Scientists at Rice University have unveiled a breakthrough technique that could fundamentally change how DNA is designed for medical and biotechnology applications, using artificial intelligence to solve one of synthetic biology’s most stubborn problems: scale.
For years, scientists have known how to program cells to perform specific tasks, from detecting disease to attacking cancer. The hard part has never been the idea. It has been finding the exact DNA sequence that makes a cell behave the way scientists want. The number of possible designs for even a single function can quickly become overwhelming.
“There are many possible designs for any given function, and finding the right one can be like looking for a needle in a haystack,” said Rice University scientist Caleb Bashor.
Now, researchers say they have a way to massively expand that search without slowing it down. The team has developed a method that combines machine learning with enormous libraries of DNA designs, allowing computers to predict which genetic circuits will work before they are ever physically tested.
The approach, called CLASSIC, short for combining long and short range sequencing to investigate genetic complexity, allows scientists to generate and analyze DNA designs at a scale that was previously out of reach.
“We created a new technique that makes hundreds of thousands to millions of DNA designs all at once more than ever before,” Bashor said.
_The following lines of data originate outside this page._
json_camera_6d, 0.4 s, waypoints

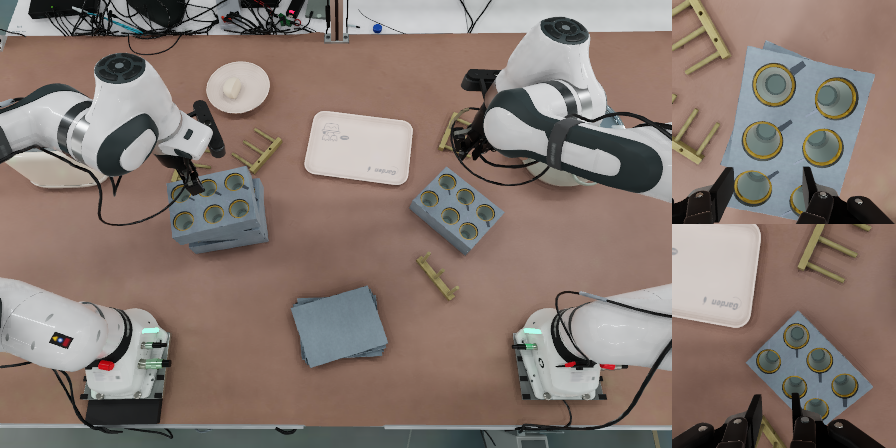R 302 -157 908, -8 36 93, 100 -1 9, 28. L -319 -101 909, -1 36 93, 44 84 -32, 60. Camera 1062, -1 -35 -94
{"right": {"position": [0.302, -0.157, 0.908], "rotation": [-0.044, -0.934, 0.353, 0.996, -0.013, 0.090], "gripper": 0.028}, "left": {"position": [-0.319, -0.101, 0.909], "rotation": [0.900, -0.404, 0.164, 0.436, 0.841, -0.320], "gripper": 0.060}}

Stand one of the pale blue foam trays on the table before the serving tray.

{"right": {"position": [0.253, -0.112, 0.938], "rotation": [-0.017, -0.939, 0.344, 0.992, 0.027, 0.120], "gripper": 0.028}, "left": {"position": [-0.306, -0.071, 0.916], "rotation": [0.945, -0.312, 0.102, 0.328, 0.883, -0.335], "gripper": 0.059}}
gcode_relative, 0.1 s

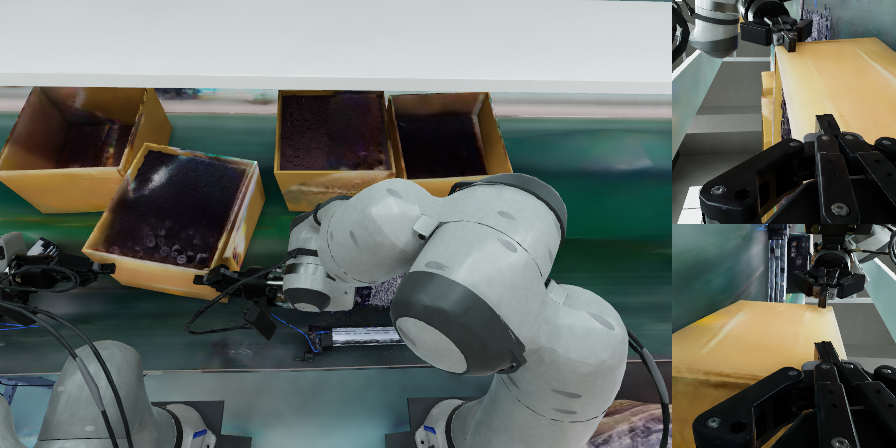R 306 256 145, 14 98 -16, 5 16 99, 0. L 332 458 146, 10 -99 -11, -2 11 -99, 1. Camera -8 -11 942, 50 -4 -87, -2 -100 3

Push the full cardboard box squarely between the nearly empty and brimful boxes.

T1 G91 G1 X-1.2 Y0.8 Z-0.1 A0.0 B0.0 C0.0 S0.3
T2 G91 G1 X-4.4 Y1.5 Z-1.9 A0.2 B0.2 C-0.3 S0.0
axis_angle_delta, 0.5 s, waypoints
Bashor, an assistant professor of bioengineering and biosciences at Rice and deputy director of the Rice Synthetic Biology Institute, explained that the goal is to map DNA sequences, also known as genetic circuits, directly to the behaviors they produce in living cells. To do this, the researchers built massive libraries of genetic circuits and inserted them into human embryonic kidney cells engineered to glow when specific genes were activated. Brighter cells signaled stronger genetic activity.
The real breakthrough came from combining two sequencing methods that are usually used separately. Long-read sequencing captures entire genetic circuits in one pass, while short-read sequencing offers high precision across smaller segments.
“Most people do one or the other but we found using both together unlocked our ability to build and test the libraries,” said co-first author Ronan O’Connell.
Using short-read sequencing, the team identified unique DNA barcodes attached to each circuit, allowing them to connect individual sequences to how they performed inside cells. This produced massive datasets that were then fed into machine learning models.
With enough data, the AI was able to learn the underlying rules linking DNA structure to cellular behavior, and even predict how new, untested designs would perform.
“We use the data to train a model that can understand this landscape and predict things we were not able to generate data on,” O’Connell said.
When the researchers tested the system’s predictions against manually engineered DNA sequences, the results were striking. All 40 predictions matched real-world outcomes perfectly.
According to the team, this level of accuracy was only possible because of the sheer volume of data generated.
“This was the first time AI ML could be used to analyze circuits and make accurate predictions for untested ones because up to this point nobody could build libraries as large as ours,” said co-first author Kshitij Rai.
Beyond speed and accuracy, the researchers also discovered something unexpected. Instead of one perfect DNA solution for a given task, many different genetic designs often worked equally well. That flexibility could help engineers build biological systems that are more robust and resilient.
The team believes the combination of high-throughput DNA design and AI modeling could dramatically accelerate the development of cell-based therapies, where engineered cells act as living medicines, as well as other synthetic biology applications. The research was published in the journal Nature, marking a significant step toward a future where designing DNA becomes faster, smarter, and far more predictable.
The research was published in the journal Nature.